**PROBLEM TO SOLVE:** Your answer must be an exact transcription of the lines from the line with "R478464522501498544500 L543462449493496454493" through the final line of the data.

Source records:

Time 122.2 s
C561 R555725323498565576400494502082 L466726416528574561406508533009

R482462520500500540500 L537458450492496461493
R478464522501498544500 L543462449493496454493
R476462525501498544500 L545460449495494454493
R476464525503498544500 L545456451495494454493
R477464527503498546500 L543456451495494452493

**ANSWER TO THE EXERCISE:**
R478464522501498544500 L543462449493496454493
R476462525501498544500 L545460449495494454493
R476464525503498544500 L545456451495494454493
R477464527503498546500 L543456451495494452493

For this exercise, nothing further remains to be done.